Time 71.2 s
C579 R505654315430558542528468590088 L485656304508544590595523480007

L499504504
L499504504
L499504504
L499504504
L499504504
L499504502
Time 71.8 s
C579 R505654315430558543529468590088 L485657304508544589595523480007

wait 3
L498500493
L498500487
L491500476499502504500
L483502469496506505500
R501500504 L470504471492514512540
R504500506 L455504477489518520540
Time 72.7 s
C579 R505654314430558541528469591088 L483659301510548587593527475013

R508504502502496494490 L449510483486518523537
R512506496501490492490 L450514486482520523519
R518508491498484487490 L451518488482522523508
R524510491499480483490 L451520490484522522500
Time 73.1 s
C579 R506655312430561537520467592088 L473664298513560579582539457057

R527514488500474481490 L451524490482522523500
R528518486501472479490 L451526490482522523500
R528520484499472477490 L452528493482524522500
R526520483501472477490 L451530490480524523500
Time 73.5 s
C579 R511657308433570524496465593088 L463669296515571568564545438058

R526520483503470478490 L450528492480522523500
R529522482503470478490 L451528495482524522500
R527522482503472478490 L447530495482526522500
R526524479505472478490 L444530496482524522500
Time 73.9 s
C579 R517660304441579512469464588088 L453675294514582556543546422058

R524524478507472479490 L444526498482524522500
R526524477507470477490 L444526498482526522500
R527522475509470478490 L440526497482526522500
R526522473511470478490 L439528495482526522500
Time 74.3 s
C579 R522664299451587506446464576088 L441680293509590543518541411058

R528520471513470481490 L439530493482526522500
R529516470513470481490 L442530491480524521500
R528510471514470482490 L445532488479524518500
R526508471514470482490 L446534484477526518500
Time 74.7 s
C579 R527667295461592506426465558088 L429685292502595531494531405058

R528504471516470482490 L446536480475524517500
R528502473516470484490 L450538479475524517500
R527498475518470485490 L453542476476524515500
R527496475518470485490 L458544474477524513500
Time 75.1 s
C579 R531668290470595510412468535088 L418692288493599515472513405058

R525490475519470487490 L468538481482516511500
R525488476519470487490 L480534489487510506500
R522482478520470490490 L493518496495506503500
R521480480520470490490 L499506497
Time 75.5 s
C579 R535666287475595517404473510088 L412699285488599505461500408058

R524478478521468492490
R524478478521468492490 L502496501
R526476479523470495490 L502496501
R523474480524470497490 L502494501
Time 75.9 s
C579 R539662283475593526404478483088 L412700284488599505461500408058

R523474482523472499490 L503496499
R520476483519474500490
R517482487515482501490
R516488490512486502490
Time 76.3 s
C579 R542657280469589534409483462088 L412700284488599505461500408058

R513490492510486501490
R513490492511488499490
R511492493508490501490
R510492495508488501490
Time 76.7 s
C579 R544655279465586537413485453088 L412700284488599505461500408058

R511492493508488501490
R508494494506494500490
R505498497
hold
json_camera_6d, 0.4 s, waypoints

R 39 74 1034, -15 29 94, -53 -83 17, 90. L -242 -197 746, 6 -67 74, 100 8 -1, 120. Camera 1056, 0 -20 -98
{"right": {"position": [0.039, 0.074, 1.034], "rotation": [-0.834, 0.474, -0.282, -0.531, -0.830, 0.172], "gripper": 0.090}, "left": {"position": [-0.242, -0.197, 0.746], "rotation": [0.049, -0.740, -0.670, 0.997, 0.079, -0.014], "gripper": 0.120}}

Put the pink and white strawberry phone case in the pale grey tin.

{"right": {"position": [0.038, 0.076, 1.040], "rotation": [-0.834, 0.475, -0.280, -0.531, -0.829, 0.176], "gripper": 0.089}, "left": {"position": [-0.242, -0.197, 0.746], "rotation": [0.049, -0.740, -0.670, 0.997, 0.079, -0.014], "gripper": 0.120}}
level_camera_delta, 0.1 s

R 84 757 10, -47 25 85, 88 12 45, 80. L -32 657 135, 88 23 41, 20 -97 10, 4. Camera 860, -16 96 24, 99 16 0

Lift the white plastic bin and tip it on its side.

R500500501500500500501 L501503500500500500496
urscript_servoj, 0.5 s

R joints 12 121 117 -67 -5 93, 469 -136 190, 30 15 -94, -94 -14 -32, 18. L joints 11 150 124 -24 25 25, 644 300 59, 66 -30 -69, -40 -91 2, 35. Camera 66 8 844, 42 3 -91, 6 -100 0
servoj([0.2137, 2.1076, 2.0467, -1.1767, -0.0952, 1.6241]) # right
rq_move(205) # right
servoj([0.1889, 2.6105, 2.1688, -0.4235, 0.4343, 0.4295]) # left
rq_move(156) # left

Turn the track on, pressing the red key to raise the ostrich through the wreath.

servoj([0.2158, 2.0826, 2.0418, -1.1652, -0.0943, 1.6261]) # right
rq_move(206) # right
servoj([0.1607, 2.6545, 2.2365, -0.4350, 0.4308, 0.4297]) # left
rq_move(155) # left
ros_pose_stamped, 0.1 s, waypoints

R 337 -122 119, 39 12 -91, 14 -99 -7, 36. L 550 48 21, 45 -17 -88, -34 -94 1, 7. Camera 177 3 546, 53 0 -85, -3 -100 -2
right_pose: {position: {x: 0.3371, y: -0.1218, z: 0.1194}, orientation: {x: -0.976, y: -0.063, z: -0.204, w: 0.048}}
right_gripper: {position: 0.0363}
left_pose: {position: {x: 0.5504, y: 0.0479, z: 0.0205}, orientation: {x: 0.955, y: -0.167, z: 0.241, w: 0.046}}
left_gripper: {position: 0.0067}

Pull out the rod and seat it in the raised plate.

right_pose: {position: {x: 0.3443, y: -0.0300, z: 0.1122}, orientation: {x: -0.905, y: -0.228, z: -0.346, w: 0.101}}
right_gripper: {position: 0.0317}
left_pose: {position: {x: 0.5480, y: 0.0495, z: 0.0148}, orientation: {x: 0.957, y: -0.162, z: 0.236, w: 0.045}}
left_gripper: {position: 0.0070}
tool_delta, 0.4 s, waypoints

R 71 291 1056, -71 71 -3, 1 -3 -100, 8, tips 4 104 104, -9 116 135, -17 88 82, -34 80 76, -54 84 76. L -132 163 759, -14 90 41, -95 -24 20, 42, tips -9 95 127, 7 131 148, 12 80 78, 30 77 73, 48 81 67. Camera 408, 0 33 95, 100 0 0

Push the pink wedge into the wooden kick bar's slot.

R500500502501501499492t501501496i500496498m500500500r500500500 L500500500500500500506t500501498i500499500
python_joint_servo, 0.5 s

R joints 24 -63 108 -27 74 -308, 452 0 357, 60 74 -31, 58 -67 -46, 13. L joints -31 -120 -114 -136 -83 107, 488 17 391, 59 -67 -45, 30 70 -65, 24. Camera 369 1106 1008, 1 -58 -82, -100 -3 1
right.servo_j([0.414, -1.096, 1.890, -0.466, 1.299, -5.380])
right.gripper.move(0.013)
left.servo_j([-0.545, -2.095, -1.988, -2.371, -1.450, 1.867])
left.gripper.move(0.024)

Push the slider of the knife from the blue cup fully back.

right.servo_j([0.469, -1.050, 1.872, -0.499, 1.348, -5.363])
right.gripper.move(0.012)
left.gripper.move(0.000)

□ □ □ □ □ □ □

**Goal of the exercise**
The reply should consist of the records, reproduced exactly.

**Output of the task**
Time 71.2 s
C579 R505654315430558542528468590088 L485656304508544590595523480007

L499504504
L499504504
L499504504
L499504504
L499504504
L499504502
Time 71.8 s
C579 R505654315430558543529468590088 L485657304508544589595523480007

wait 3
L498500493
L498500487
L491500476499502504500
L483502469496506505500
R501500504 L470504471492514512540
R504500506 L455504477489518520540
Time 72.7 s
C579 R505654314430558541528469591088 L483659301510548587593527475013

R508504502502496494490 L449510483486518523537
R512506496501490492490 L450514486482520523519
R518508491498484487490 L451518488482522523508
R524510491499480483490 L451520490484522522500
Time 73.1 s
C579 R506655312430561537520467592088 L473664298513560579582539457057

R527514488500474481490 L451524490482522523500
R528518486501472479490 L451526490482522523500
R528520484499472477490 L452528493482524522500
R526520483501472477490 L451530490480524523500
Time 73.5 s
C579 R511657308433570524496465593088 L463669296515571568564545438058

R526520483503470478490 L450528492480522523500
R529522482503470478490 L451528495482524522500
R527522482503472478490 L447530495482526522500
R526524479505472478490 L444530496482524522500
Time 73.9 s
C579 R517660304441579512469464588088 L453675294514582556543546422058

R524524478507472479490 L444526498482524522500
R526524477507470477490 L444526498482526522500
R527522475509470478490 L440526497482526522500
R526522473511470478490 L439528495482526522500
Time 74.3 s
C579 R522664299451587506446464576088 L441680293509590543518541411058

R528520471513470481490 L439530493482526522500
R529516470513470481490 L442530491480524521500
R528510471514470482490 L445532488479524518500
R526508471514470482490 L446534484477526518500
Time 74.7 s
C579 R527667295461592506426465558088 L429685292502595531494531405058

R528504471516470482490 L446536480475524517500
R528502473516470484490 L450538479475524517500
R527498475518470485490 L453542476476524515500
R527496475518470485490 L458544474477524513500
Time 75.1 s
C579 R531668290470595510412468535088 L418692288493599515472513405058

R525490475519470487490 L468538481482516511500
R525488476519470487490 L480534489487510506500
R522482478520470490490 L493518496495506503500
R521480480520470490490 L499506497
Time 75.5 s
C579 R535666287475595517404473510088 L412699285488599505461500408058

R524478478521468492490
R524478478521468492490 L502496501
R526476479523470495490 L502496501
R523474480524470497490 L502494501
Time 75.9 s
C579 R539662283475593526404478483088 L412700284488599505461500408058

R523474482523472499490 L503496499
R520476483519474500490
R517482487515482501490
R516488490512486502490
Time 76.3 s
C579 R542657280469589534409483462088 L412700284488599505461500408058

R513490492510486501490
R513490492511488499490
R511492493508490501490
R510492495508488501490
Time 76.7 s
C579 R544655279465586537413485453088 L412700284488599505461500408058

R511492493508488501490
R508494494506494500490
R505498497
hold
json_camera_6d, 0.4 s, waypoints

R 39 74 1034, -15 29 94, -53 -83 17, 90. L -242 -197 746, 6 -67 74, 100 8 -1, 120. Camera 1056, 0 -20 -98
{"right": {"position": [0.039, 0.074, 1.034], "rotation": [-0.834, 0.474, -0.282, -0.531, -0.830, 0.172], "gripper": 0.090}, "left": {"position": [-0.242, -0.197, 0.746], "rotation": [0.049, -0.740, -0.670, 0.997, 0.079, -0.014], "gripper": 0.120}}

Put the pink and white strawberry phone case in the pale grey tin.

{"right": {"position": [0.038, 0.076, 1.040], "rotation": [-0.834, 0.475, -0.280, -0.531, -0.829, 0.176], "gripper": 0.089}, "left": {"position": [-0.242, -0.197, 0.746], "rotation": [0.049, -0.740, -0.670, 0.997, 0.079, -0.014], "gripper": 0.120}}
level_camera_delta, 0.1 s

R 84 757 10, -47 25 85, 88 12 45, 80. L -32 657 135, 88 23 41, 20 -97 10, 4. Camera 860, -16 96 24, 99 16 0

Lift the white plastic bin and tip it on its side.

R500500501500500500501 L501503500500500500496
urscript_servoj, 0.5 s

R joints 12 121 117 -67 -5 93, 469 -136 190, 30 15 -94, -94 -14 -32, 18. L joints 11 150 124 -24 25 25, 644 300 59, 66 -30 -69, -40 -91 2, 35. Camera 66 8 844, 42 3 -91, 6 -100 0
servoj([0.2137, 2.1076, 2.0467, -1.1767, -0.0952, 1.6241]) # right
rq_move(205) # right
servoj([0.1889, 2.6105, 2.1688, -0.4235, 0.4343, 0.4295]) # left
rq_move(156) # left

Turn the track on, pressing the red key to raise the ostrich through the wreath.

servoj([0.2158, 2.0826, 2.0418, -1.1652, -0.0943, 1.6261]) # right
rq_move(206) # right
servoj([0.1607, 2.6545, 2.2365, -0.4350, 0.4308, 0.4297]) # left
rq_move(155) # left
ros_pose_stamped, 0.1 s, waypoints

R 337 -122 119, 39 12 -91, 14 -99 -7, 36. L 550 48 21, 45 -17 -88, -34 -94 1, 7. Camera 177 3 546, 53 0 -85, -3 -100 -2
right_pose: {position: {x: 0.3371, y: -0.1218, z: 0.1194}, orientation: {x: -0.976, y: -0.063, z: -0.204, w: 0.048}}
right_gripper: {position: 0.0363}
left_pose: {position: {x: 0.5504, y: 0.0479, z: 0.0205}, orientation: {x: 0.955, y: -0.167, z: 0.241, w: 0.046}}
left_gripper: {position: 0.0067}

Pull out the rod and seat it in the raised plate.

right_pose: {position: {x: 0.3443, y: -0.0300, z: 0.1122}, orientation: {x: -0.905, y: -0.228, z: -0.346, w: 0.101}}
right_gripper: {position: 0.0317}
left_pose: {position: {x: 0.5480, y: 0.0495, z: 0.0148}, orientation: {x: 0.957, y: -0.162, z: 0.236, w: 0.045}}
left_gripper: {position: 0.0070}
tool_delta, 0.4 s, waypoints

R 71 291 1056, -71 71 -3, 1 -3 -100, 8, tips 4 104 104, -9 116 135, -17 88 82, -34 80 76, -54 84 76. L -132 163 759, -14 90 41, -95 -24 20, 42, tips -9 95 127, 7 131 148, 12 80 78, 30 77 73, 48 81 67. Camera 408, 0 33 95, 100 0 0

Push the pink wedge into the wooden kick bar's slot.

R500500502501501499492t501501496i500496498m500500500r500500500 L500500500500500500506t500501498i500499500
python_joint_servo, 0.5 s

R joints 24 -63 108 -27 74 -308, 452 0 357, 60 74 -31, 58 -67 -46, 13. L joints -31 -120 -114 -136 -83 107, 488 17 391, 59 -67 -45, 30 70 -65, 24. Camera 369 1106 1008, 1 -58 -82, -100 -3 1
right.servo_j([0.414, -1.096, 1.890, -0.466, 1.299, -5.380])
right.gripper.move(0.013)
left.servo_j([-0.545, -2.095, -1.988, -2.371, -1.450, 1.867])
left.gripper.move(0.024)

Push the slider of the knife from the blue cup fully back.

right.servo_j([0.469, -1.050, 1.872, -0.499, 1.348, -5.363])
right.gripper.move(0.012)
left.gripper.move(0.000)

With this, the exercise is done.